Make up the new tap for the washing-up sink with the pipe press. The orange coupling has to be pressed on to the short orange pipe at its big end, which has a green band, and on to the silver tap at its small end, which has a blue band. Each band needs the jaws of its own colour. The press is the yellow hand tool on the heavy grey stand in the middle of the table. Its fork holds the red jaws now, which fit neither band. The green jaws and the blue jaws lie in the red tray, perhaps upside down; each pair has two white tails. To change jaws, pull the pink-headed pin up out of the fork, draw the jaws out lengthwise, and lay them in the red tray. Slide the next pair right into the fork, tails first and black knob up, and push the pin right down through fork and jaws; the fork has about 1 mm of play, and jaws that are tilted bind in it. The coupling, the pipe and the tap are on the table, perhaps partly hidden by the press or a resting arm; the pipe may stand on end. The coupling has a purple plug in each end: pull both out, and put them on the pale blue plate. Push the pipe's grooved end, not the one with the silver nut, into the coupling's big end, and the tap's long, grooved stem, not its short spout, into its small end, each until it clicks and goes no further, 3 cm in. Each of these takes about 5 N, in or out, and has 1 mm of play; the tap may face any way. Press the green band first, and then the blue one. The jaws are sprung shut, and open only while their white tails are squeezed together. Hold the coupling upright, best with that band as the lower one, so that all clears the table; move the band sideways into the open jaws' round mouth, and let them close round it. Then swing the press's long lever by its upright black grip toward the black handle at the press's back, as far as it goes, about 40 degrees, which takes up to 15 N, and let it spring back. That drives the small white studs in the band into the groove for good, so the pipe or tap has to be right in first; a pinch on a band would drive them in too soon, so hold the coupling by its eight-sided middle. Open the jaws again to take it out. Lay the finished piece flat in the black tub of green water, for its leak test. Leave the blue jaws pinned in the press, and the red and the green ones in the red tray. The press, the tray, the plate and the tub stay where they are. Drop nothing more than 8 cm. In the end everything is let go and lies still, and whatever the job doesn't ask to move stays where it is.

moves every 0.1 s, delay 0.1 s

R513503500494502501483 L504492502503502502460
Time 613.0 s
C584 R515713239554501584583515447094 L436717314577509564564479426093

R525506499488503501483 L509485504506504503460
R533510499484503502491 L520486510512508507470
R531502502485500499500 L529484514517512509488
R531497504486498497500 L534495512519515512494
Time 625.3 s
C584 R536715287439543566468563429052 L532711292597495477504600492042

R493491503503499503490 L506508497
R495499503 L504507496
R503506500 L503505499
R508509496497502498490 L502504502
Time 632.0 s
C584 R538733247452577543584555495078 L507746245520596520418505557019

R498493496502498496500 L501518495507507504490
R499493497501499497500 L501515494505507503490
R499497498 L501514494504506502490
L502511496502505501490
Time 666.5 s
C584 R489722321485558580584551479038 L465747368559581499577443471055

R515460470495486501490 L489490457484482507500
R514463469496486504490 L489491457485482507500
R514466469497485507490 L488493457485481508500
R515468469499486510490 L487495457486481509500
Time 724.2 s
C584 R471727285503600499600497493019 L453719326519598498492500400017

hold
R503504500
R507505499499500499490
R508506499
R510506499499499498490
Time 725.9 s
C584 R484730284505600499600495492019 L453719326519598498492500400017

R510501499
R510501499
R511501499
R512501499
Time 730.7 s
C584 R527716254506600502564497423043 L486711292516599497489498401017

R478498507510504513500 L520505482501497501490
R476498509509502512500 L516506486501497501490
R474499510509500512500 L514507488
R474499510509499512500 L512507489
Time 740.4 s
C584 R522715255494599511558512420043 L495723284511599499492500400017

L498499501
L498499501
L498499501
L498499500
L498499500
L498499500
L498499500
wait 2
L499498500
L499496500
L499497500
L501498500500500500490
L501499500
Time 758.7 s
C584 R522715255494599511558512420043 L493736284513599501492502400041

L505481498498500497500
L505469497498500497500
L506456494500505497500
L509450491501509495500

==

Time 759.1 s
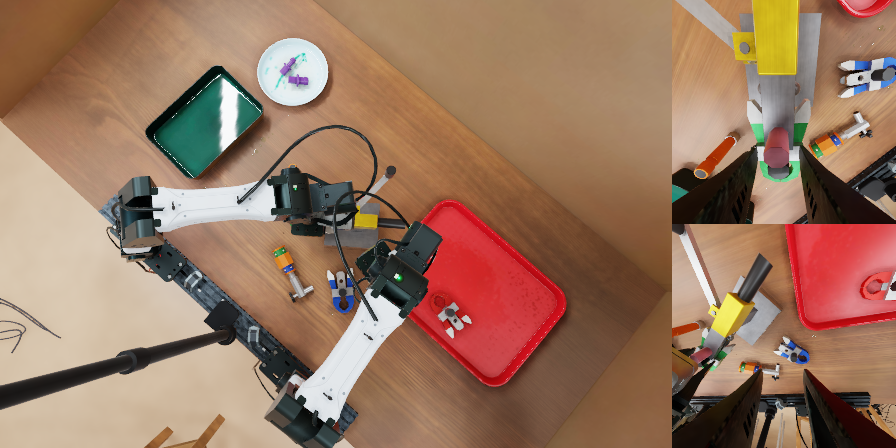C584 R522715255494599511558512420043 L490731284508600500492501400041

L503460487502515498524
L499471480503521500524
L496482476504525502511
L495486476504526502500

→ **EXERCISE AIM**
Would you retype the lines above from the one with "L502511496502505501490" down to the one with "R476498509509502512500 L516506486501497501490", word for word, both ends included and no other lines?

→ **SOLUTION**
L502511496502505501490
Time 666.5 s
C584 R489722321485558580584551479038 L465747368559581499577443471055

R515460470495486501490 L489490457484482507500
R514463469496486504490 L489491457485482507500
R514466469497485507490 L488493457485481508500
R515468469499486510490 L487495457486481509500
Time 724.2 s
C584 R471727285503600499600497493019 L453719326519598498492500400017

hold
R503504500
R507505499499500499490
R508506499
R510506499499499498490
Time 725.9 s
C584 R484730284505600499600495492019 L453719326519598498492500400017

R510501499
R510501499
R511501499
R512501499
Time 730.7 s
C584 R527716254506600502564497423043 L486711292516599497489498401017

R478498507510504513500 L520505482501497501490
R476498509509502512500 L516506486501497501490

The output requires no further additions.